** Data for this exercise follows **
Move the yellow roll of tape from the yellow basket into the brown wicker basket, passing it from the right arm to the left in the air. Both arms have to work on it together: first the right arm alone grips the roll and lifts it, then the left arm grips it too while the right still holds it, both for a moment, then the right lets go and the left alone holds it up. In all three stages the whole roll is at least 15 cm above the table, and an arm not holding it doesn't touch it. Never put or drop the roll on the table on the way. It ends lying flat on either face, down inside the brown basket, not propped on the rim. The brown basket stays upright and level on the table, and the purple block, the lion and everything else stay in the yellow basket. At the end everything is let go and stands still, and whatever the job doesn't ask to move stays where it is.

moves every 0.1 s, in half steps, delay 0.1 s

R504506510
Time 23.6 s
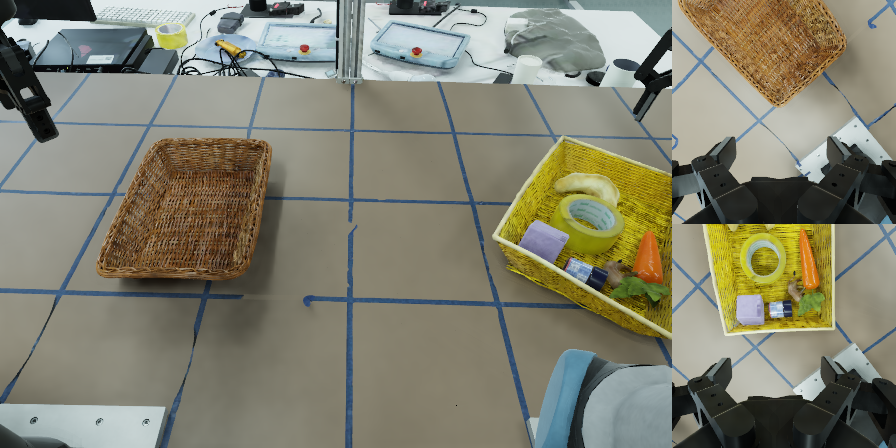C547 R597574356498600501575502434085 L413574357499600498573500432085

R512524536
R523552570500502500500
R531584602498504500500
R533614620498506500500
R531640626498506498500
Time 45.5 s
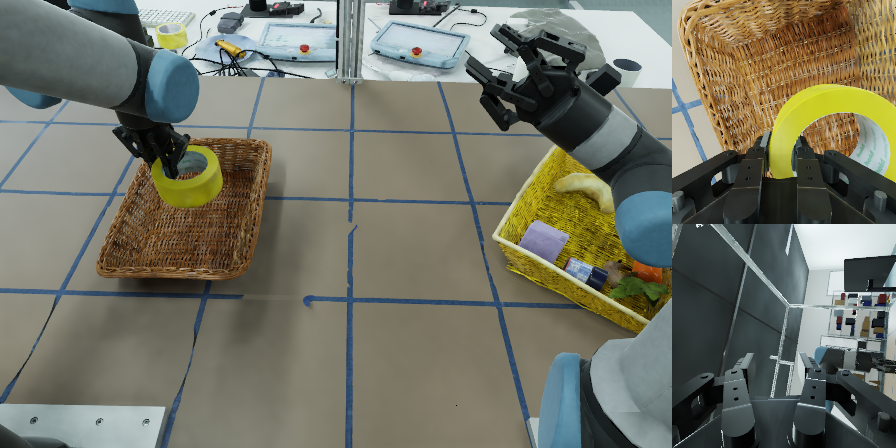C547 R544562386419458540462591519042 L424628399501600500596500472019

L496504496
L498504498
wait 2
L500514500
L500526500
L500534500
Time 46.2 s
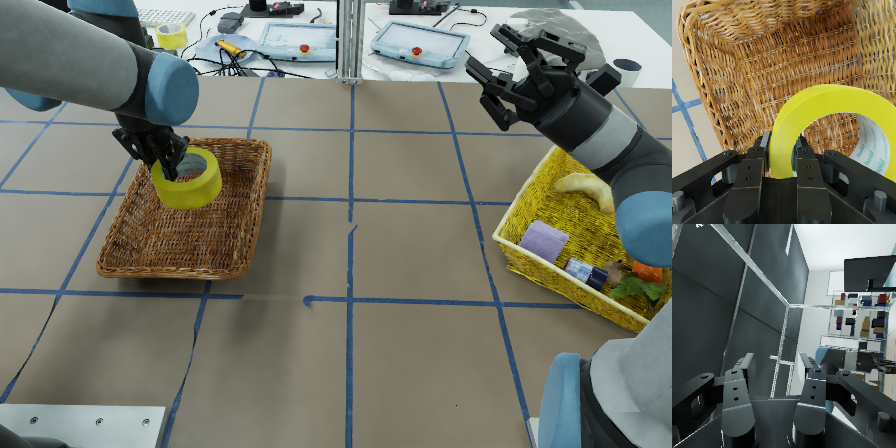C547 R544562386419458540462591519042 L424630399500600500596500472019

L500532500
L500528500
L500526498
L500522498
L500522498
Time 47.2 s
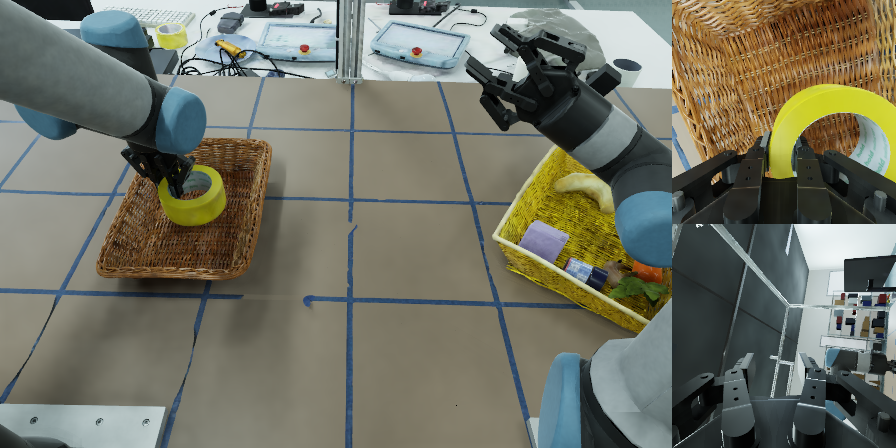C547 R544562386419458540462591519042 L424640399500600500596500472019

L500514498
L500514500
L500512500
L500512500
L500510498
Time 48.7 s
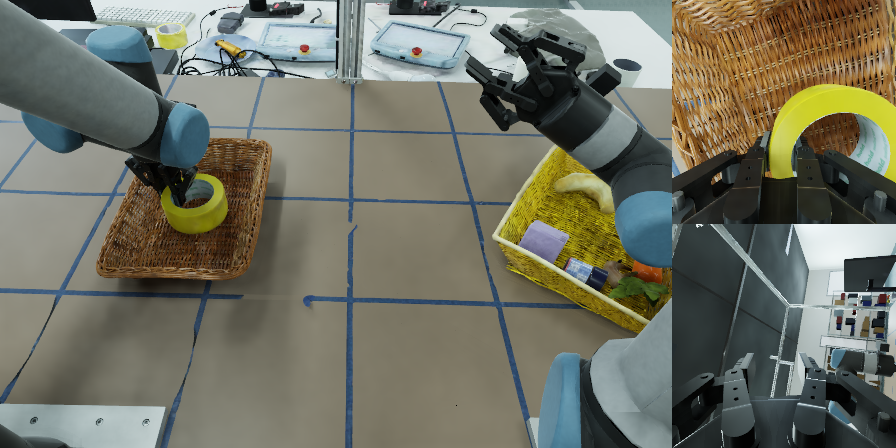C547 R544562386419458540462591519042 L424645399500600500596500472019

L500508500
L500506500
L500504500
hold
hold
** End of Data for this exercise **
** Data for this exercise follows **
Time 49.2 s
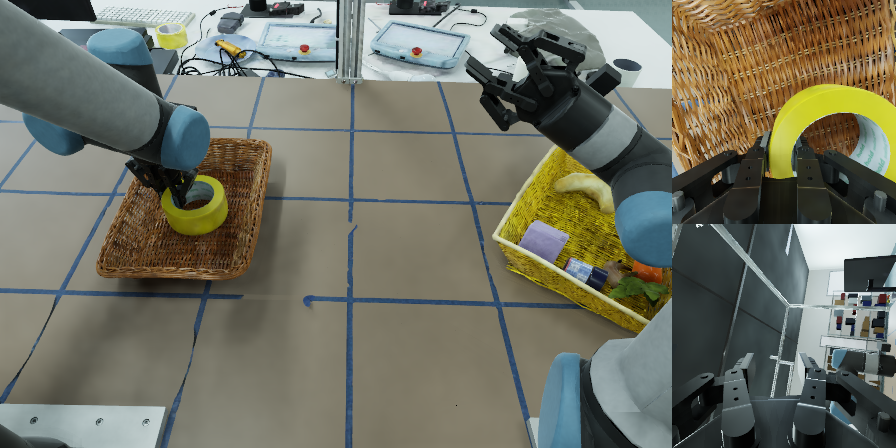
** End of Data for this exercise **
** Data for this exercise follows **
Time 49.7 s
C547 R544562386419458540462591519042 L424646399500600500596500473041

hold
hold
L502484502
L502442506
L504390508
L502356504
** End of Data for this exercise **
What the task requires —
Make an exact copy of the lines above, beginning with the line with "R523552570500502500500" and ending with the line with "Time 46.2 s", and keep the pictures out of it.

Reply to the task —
R523552570500502500500
R531584602498504500500
R533614620498506500500
R531640626498506498500
Time 45.5 s
C547 R544562386419458540462591519042 L424628399501600500596500472019

L496504496
L498504498
wait 2
L500514500
L500526500
L500534500
Time 46.2 s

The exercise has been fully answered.